Why phpseclib?
phpseclib provides pure-PHP implementations of SSH2, SFTP, RSA, DSA, Elliptic Curves, AES, ChaCha20, X.509, CSR, CRL, SPKAC, etc.
Portability
The only requirement that phpseclib 3.0 has is that you must be using PHP 5.6+.
Extensions like bcmath, gmp, libsodium and openssl, if they're available, for speed, but they're not required.
phpseclib 3.0 vs phspeclib 1.0 / 2.0
phpseclib 3.0.x offers a completely redesigned public key interface featuring immutability, among other things. And whereas 1.0 / 2.0 only supported RSA keys 3.0 supports DSA, ECDSA and EdDSA keys.
More modern symmetric key algorithms have been added as well, including ChaCha20-Poly1305 and GCM modes.
The default hash algorithm has also been changed from sha1 to sha256 and public keys are now immutable. So let's say you had created an RSA encrypted ciphertext with phpseclib 2 using the default encryption mode and default hashes. Here's how you'd decrypt it with phpseclib 2:
use phpseclib\Crypt\RSA;
$rsa = new RSA;
$rsa->loadKey(...);
echo $rsa->decrypt(...);
Here's how you'd decrypt it with phpeclib 3:
use phpseclib3\Crypt\PublicKeyLoader;
$key = PublicKeyLoader::load(...)->withHash('sha1')->withMGFHash('sha1');
echo $key->decrypt(...);
For symmetric keys, the constructor's parameter has changed from being a constant (eg. AES::MODE_CBC
to being a string (eg. 'cbc'
) and is now required. phpseclib 3 is also a lot less error tolerant than phpseclib 2 was. For example, if you gave phpseclib 2 a 10 byte key when the smallest key a particular algorithm accepts is 16 bytes, phpseclib 2 would null pad it to the appropriate length whereas phpseclib 3 will throw an exception. The motiviation behind this change is to overall make it harder to do cryptography unless you know what you're doing. Like there's no real benefit to cryptography if you just pass an empty string in as the key and let phpseclib null pad it to the minimum length. This is the direction mcrypt had been headed prior to it's deprecation in PHP 7.0. In particular, quoting PHP 5.6.0 Release Announcement, "Mcrypt functions now require valid keys and IVs".

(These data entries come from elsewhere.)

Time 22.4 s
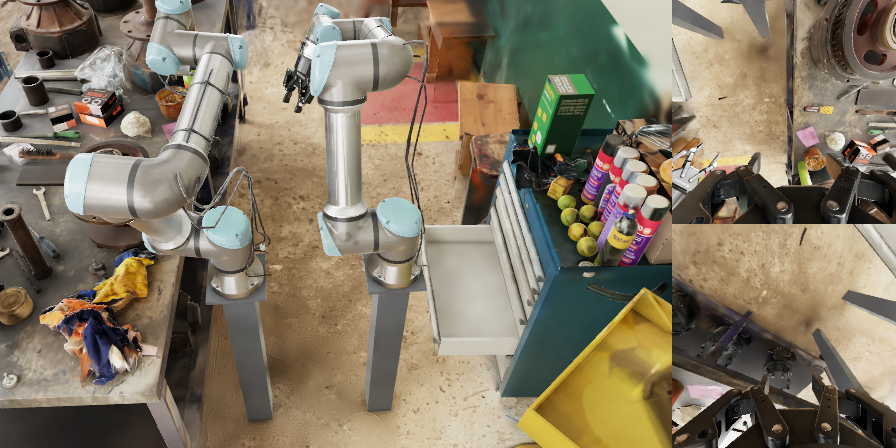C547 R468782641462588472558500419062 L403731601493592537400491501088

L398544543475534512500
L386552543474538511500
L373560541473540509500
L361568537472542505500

SSH2, SFTP and X.509 are largely unchanged.
The name space has also been changed from \phpseclib
to \phpseclib3
.
phpseclib 1.0 / 2.0 documentation lives at http://phpseclib.sourceforge.net/
phpseclib2_compat
Due to the namespace change, phpseclib 3.0 can be used to emulate phpseclib 2.0. phpseclib2_compat does just that. So let's say you want to use phpseclib 3 but some of your dependencies are still using phpseclib 2. In this scenario you can require phpseclib/phpseclib:~3.0 and phpseclib/phpseclib2_compat:~1.0 and you're dependencies will then start using phpseclib 3 even if they don't know it.
Using phpseclib2_compat will actually bring a few enhancements to your dependency. For example, while phpseclib 2.0 only supports RSA keys phpseclib2_compat sports support for ECDSA / DSA / Ed25519 / Ed448 keys.

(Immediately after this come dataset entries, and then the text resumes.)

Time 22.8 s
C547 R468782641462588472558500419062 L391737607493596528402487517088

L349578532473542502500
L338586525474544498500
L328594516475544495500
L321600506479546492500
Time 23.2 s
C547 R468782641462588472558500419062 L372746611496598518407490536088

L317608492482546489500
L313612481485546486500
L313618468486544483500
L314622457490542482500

Consider this code sample:
use phpseclib\Crypt\RSA;
$rsa = new RSA;
$rsa->loadKey('ecdsa private key');
$ssh = new SSH2('website.com');
$ssh->login('username', $rsa);
That'll work with phpseclib2_compat, even with an ECDSA private key, whereas in phpseclib 2.0 it would not work.
SSH1 and SCP are not supported but those were likely never frequently used anyway.
phpseclib vs libsodium
libsodium is the latest hotness in PHP cryptography but there's a lot of things phpseclib does that libsodium doesn't even pretend to do. phpseclib provides an SSH2 implementation, an SFTP implementation, an X.509 implementation, CSR, CRL, BigInteger, etc. libsodium doesnt aim to provide any of these things.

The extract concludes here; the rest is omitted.